The man blinks, then shakes his head savagely. "They can't. They'll die. They don't know what they're up against."

"Tell me what they're up against."

He is overcome by a renewed fit of coughing, eyes squeezed shut as he leans against the pipes. He retches, mouth foaming as he struggles to regain his breath. He wilts, sinking down out of sight in the narrow alcove into which he has jammed himself in order to reach the maintenance hatch.

"I'm bringing the water to you now!" cries Bethix desperately. "Hang on!" She spins and looses her footing, skidding along the tread belt's width and then careening over the side.

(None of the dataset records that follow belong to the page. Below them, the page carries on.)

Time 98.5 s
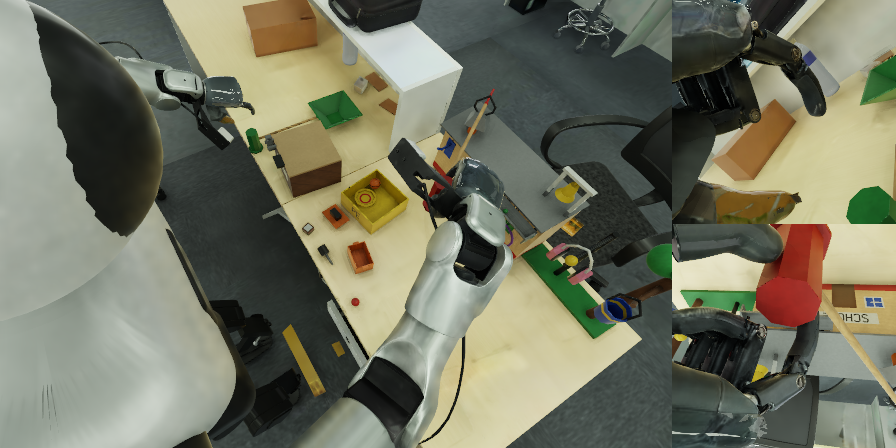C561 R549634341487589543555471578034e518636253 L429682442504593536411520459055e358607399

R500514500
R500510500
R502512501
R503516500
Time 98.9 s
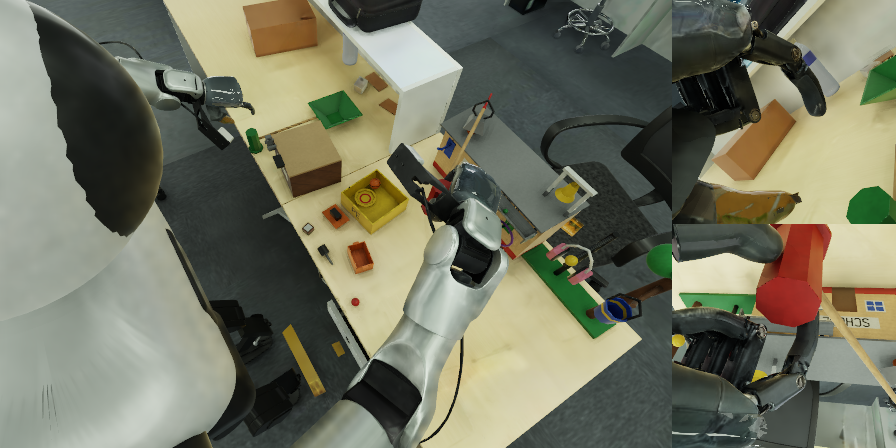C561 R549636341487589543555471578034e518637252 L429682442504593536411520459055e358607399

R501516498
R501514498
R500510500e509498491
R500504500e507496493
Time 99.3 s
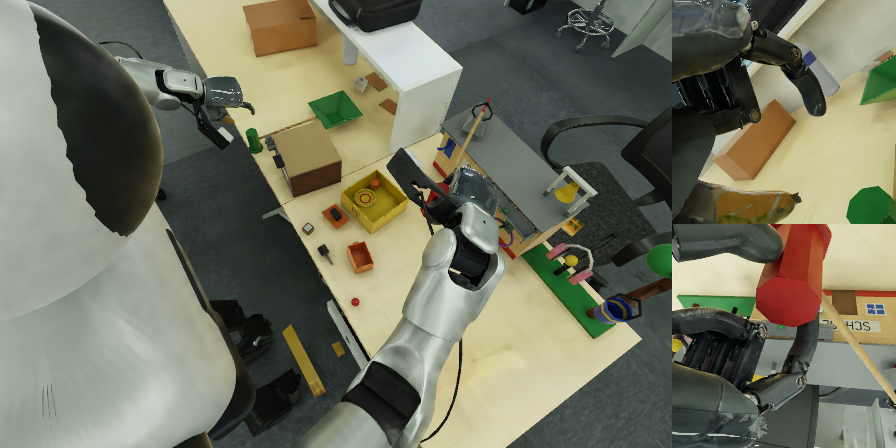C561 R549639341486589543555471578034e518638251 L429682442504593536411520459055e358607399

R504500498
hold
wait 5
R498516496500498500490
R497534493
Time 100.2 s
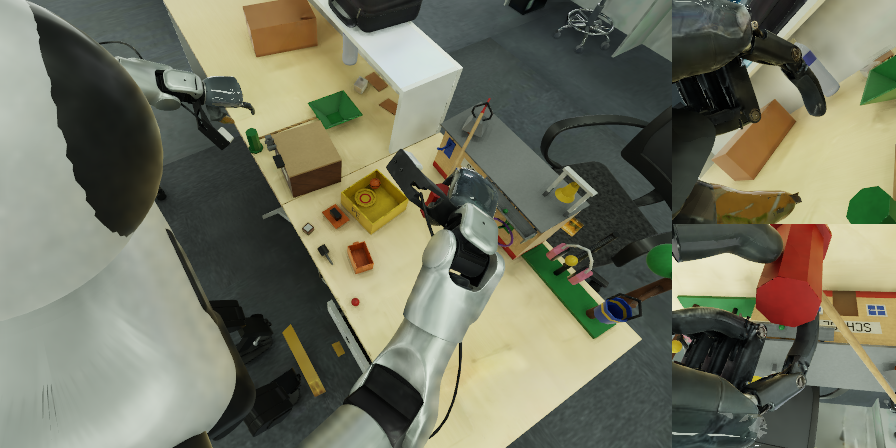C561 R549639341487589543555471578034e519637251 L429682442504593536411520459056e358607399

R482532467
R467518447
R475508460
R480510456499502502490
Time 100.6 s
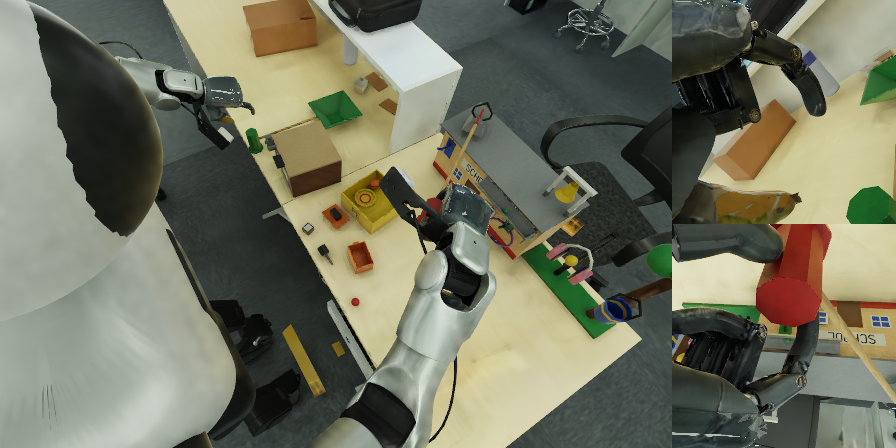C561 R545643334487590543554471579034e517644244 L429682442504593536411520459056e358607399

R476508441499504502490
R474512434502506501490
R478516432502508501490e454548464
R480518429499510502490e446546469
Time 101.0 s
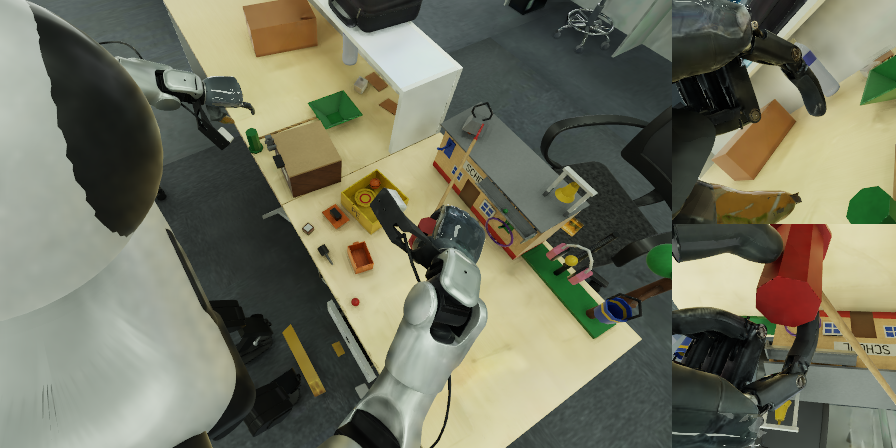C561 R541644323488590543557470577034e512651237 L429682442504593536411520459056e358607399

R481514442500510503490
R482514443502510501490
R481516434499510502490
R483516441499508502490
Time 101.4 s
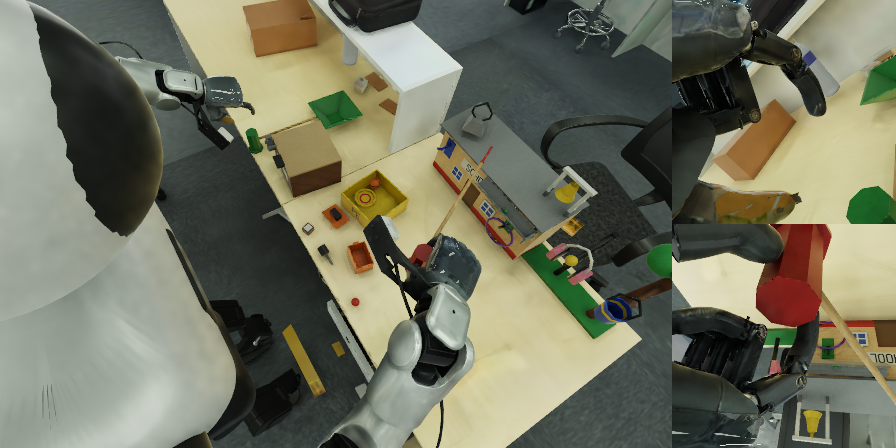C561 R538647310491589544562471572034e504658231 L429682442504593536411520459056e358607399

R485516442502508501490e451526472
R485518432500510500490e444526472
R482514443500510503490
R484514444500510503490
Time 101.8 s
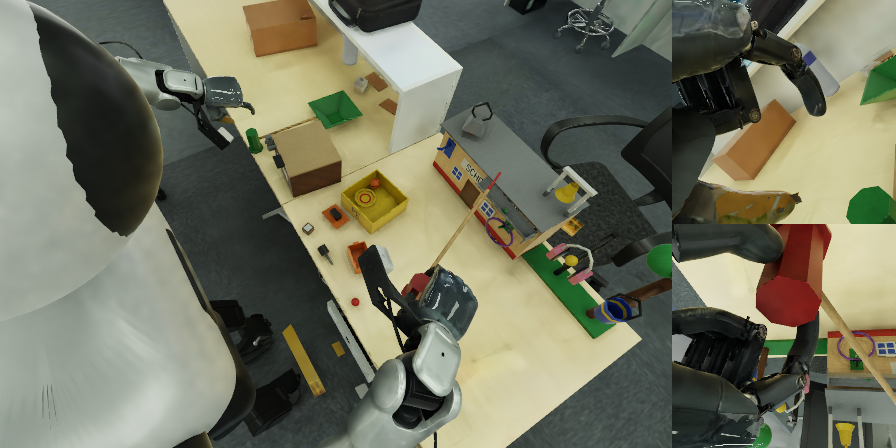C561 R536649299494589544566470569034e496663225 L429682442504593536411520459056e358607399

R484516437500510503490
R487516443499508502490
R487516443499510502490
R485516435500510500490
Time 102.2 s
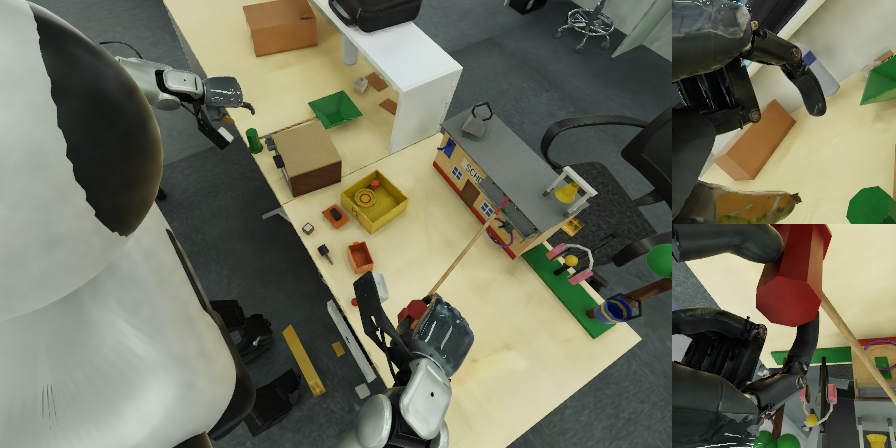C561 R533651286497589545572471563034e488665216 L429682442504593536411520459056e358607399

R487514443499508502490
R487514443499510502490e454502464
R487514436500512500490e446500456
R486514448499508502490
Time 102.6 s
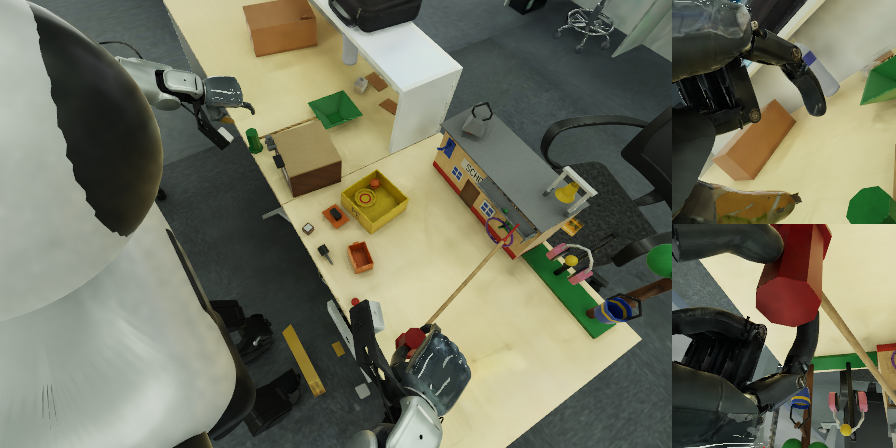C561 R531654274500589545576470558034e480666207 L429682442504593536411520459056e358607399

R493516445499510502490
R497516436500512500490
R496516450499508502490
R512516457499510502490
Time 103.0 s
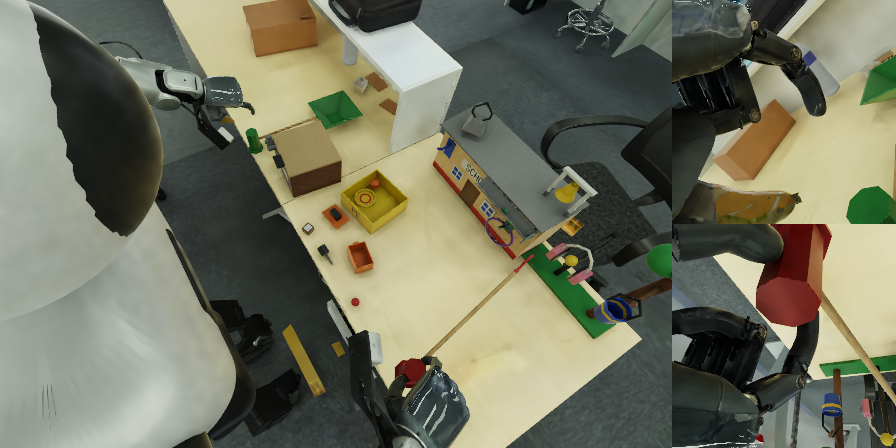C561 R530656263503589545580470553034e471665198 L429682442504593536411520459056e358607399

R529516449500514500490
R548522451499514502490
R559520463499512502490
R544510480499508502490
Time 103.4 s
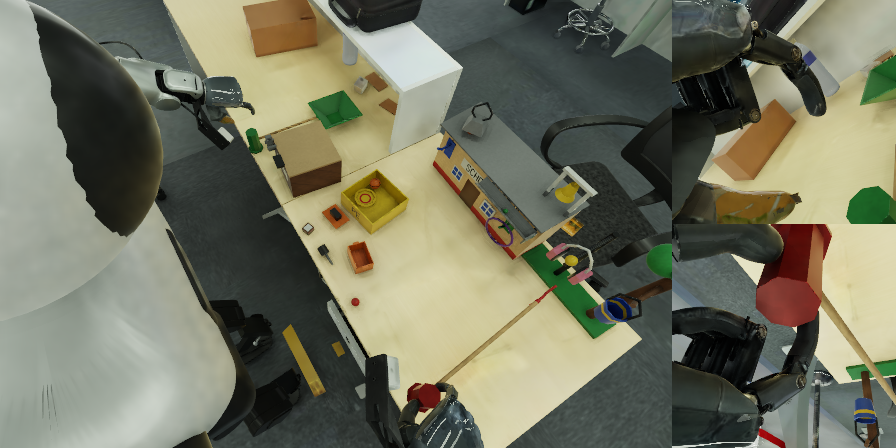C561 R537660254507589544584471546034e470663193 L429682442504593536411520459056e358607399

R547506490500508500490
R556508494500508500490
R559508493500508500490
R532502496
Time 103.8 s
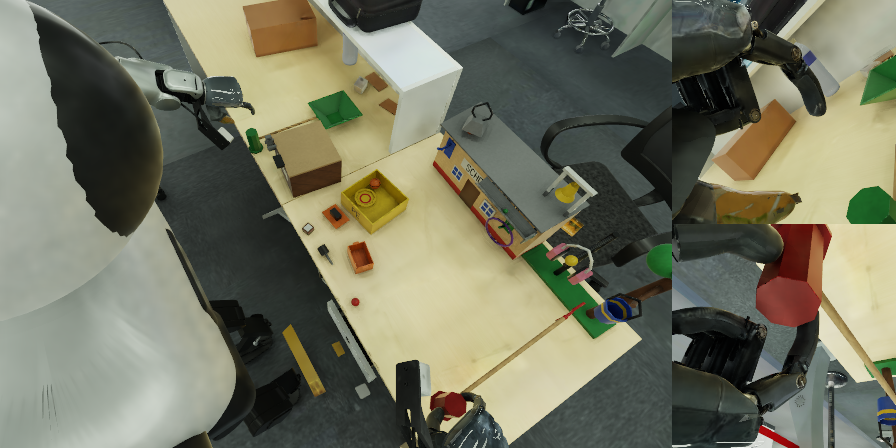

She hits the irregular jumble of crystals awkwardly, teeth rattling in her head and the wind knocked from her lungs.

She rolls to her hands and knees, sucking in painful breaths.

She looks up, and gasps.

She is hemmed in by a tight semi-circle of hard-edged figures, staring down at her with identical sets of faintly glowing eyes. In perfect unison, the figures reach out their arms and advance.